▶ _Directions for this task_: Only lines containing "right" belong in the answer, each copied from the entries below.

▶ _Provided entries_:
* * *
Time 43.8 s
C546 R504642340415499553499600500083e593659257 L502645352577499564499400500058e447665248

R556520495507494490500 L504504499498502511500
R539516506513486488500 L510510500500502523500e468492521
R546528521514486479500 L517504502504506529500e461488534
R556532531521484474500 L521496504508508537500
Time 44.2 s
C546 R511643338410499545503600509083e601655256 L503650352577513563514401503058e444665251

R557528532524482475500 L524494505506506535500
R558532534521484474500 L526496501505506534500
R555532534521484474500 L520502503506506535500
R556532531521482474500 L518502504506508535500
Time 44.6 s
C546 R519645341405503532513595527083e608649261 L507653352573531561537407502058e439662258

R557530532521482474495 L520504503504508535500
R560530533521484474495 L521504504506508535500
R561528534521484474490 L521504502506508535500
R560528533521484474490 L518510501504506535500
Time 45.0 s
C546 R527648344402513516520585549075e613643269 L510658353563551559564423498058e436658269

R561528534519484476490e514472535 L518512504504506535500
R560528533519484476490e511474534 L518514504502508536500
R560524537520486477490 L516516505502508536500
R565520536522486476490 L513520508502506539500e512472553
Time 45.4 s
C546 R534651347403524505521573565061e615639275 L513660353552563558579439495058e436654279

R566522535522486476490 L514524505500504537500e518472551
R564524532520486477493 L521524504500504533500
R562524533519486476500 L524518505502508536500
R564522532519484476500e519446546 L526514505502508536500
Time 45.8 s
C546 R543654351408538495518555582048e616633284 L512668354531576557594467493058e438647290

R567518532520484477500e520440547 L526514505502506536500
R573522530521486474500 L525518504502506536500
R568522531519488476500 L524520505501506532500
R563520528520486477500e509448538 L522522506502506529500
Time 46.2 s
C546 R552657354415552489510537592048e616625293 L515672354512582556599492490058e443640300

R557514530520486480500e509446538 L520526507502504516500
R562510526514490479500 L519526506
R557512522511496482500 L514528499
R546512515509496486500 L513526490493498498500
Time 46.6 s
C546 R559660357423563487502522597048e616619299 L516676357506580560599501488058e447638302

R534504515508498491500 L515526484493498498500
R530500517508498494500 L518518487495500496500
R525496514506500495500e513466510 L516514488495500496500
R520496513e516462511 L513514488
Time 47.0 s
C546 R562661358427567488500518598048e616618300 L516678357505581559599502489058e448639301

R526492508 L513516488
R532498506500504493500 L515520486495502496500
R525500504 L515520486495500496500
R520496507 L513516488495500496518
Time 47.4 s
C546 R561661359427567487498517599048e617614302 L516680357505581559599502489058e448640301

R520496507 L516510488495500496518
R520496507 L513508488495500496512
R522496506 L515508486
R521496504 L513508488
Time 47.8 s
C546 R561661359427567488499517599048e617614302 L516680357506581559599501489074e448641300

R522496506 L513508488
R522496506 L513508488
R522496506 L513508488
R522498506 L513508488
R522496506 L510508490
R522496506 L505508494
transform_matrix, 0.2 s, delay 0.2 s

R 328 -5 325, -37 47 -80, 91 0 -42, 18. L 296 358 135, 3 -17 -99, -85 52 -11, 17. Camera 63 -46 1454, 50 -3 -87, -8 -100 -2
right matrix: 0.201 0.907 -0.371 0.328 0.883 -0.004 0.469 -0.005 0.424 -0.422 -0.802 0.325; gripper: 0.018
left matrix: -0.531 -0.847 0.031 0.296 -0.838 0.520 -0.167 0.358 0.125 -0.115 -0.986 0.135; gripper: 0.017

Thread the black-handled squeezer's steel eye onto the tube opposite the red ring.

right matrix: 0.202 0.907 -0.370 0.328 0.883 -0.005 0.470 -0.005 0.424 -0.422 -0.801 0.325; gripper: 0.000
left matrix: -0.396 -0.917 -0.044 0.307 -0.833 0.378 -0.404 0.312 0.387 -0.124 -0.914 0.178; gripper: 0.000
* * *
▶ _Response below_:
right matrix: 0.201 0.907 -0.371 0.328 0.883 -0.004 0.469 -0.005 0.424 -0.422 -0.802 0.325; gripper: 0.018
right matrix: 0.202 0.907 -0.370 0.328 0.883 -0.005 0.470 -0.005 0.424 -0.422 -0.801 0.325; gripper: 0.000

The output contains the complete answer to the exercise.